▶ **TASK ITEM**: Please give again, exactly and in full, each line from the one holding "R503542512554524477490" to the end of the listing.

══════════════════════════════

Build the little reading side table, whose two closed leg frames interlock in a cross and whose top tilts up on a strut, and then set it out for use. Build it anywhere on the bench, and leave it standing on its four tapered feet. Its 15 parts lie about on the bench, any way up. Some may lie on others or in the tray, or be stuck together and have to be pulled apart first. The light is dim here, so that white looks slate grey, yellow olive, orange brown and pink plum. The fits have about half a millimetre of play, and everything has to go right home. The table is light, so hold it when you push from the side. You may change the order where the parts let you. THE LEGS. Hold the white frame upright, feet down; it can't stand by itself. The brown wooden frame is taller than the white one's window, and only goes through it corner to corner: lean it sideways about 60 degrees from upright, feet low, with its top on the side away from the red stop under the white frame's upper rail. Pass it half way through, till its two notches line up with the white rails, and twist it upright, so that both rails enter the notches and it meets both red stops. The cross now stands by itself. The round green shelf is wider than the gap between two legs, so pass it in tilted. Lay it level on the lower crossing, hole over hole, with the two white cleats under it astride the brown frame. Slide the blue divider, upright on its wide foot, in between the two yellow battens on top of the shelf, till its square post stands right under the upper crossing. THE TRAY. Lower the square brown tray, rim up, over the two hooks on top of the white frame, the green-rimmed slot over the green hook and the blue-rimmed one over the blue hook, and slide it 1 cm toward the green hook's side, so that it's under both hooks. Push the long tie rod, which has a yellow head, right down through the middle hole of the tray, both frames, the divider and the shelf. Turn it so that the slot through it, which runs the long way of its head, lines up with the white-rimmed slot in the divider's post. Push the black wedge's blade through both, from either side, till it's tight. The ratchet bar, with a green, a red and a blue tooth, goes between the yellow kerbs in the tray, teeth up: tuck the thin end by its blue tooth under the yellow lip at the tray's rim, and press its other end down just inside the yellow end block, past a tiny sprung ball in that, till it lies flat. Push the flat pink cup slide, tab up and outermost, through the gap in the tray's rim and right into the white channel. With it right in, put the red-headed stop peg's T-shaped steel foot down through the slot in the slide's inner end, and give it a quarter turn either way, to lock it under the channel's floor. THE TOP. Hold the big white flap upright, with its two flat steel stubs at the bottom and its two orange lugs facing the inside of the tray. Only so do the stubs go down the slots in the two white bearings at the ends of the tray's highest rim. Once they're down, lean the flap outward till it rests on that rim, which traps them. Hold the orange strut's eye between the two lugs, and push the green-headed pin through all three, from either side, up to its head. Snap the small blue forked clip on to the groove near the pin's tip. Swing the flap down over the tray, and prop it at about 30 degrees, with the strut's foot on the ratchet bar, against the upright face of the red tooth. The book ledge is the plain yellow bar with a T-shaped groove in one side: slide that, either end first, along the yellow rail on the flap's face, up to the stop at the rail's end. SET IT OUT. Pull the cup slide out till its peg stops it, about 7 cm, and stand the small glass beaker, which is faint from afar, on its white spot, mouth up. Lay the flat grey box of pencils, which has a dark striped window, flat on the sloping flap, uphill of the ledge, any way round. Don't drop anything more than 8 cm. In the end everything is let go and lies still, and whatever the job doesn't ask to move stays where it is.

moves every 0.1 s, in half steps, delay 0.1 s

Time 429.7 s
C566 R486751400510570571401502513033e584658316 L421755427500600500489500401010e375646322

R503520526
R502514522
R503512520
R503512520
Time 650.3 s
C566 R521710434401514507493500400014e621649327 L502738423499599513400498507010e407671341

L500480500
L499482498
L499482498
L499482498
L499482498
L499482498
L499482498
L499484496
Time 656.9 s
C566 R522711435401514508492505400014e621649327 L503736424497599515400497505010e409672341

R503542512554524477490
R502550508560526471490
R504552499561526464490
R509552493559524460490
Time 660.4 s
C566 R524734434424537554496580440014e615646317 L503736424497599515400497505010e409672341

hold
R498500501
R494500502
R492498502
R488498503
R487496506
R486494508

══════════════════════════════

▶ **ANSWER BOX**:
R503542512554524477490
R502550508560526471490
R504552499561526464490
R509552493559524460490
Time 660.4 s
C566 R524734434424537554496580440014e615646317 L503736424497599515400497505010e409672341

hold
R498500501
R494500502
R492498502
R488498503
R487496506
R486494508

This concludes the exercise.